Proprio nelle Puglie continua la serie dei bei pulpiti scolpiti ora con chiare riquadrature e delicatissimi ornati di scarso rilievo, quasi agemine (pulpito di Canosa, dello scultore Accetto; prima metà del sec. XI), ora invece riprendendo il tipo di fregi a contrasti chiaroscurali e sottigliezza di lavorazione (pulpito della cattedrale di Troia, già in S. Basilio; metà del sec. XII), ora mescolando grossi modi romanici con esuberante applicazione di temi decorativi bizantini e barbarici (pulpito della cattedrale di Bitonto; maestro Niccolò: 1229). Il pergamo di Barletta è purtroppo assai rifatto; il santuario garganico ha resti di un altro pulpito di Accetto (1041). Sull'altro versante, a partire dal Lazio meridionale e fino alla Sicilia, è una serie di pulpiti con sculture e musaici. Questi ultimi ora intarsiano gli specchi e le cornici marmoree (p. es.: a Sessa Aurunca, 1224-59, o nella Cappella Palatina di Palermo, sec. XII), ora servono anche di fondo alle sculture formando quasi giganteschi cammei (come nel pulpito della cattedrale di Ravello, opera di Nicola da Foggia, 1272). In questi musaici, vi è il risalire delle maniere arabizzanti, fino all'incontro coi modi dei marmorarî romani (la cui arte vigorosa si annuncia, per es., nel pulpito di Terracina, sec. XII).

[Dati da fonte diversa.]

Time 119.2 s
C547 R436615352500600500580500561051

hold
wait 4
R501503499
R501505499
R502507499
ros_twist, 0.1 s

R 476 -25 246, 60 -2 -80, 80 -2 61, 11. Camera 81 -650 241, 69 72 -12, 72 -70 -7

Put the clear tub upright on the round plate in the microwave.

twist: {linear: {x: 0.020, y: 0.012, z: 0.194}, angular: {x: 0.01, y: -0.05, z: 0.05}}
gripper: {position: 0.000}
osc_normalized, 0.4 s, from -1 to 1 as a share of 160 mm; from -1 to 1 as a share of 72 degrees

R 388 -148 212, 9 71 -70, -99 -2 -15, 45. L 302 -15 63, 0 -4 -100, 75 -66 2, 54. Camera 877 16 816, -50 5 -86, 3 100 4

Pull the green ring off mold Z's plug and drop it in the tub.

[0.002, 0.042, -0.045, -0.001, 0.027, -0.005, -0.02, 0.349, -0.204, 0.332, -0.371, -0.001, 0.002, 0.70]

Nei pulpiti della Toscana, ora predominano grandi figurazioni di forte bassorilievo narranti le sacre storie; ora invece si preferisce un'armonia di superficie piane, su cui spicca un lavoro d'intarsio, ovvero dei campi di ornato piatto, quasi ricamo disteso sulla pietra. Diamo tre esempî corrispondenti: pulpito della Collegiata di Barga (sec. XIII); pulpito di S. Giovanni Maggiore, presso Borgo S. Lorenzo (sec. XII); pulpito di S. Miniato al Monte (inizî sec. XIII). Il toscano maestro Guglielmo (seconda metà sec. XII) compose belle figurazioni per il pulpito della cattedrale di Cagliari, ove su fondi intarsiati da fiorami passano i personaggi delle storie evangeliche, quasi attori di una sacra rappresentazione. Ormai l'iconografia dei pergami si è straordinariamente arricchita: non basta più il simbolo dell'evangelista Giovanni (l'aquila) a supporto del leggio, ma si vogliono complesse scene e poi si aggiungono tanti altri membri, per es., i leoni sotto le colonnine. La loggia finisce con l'essere poligonale per accogliere più figurazioni; e poi ne verranno anche negli estradossi degli archi sulle colonnine, e vi saranno statuette sugli spigoli dell'ottagono, e altre sporgeranno financo dalla base del supporto centrale. Questo tipo assai complesso, che dà il maggior campo all'altorilievo e alla scultura di tutto tondo, lo si vede soprattutto nei pergami di Nicola Pisano (v.) entro il battistero di Pisa (finito nel 1260) e nel duomo di Siena (1265-1269).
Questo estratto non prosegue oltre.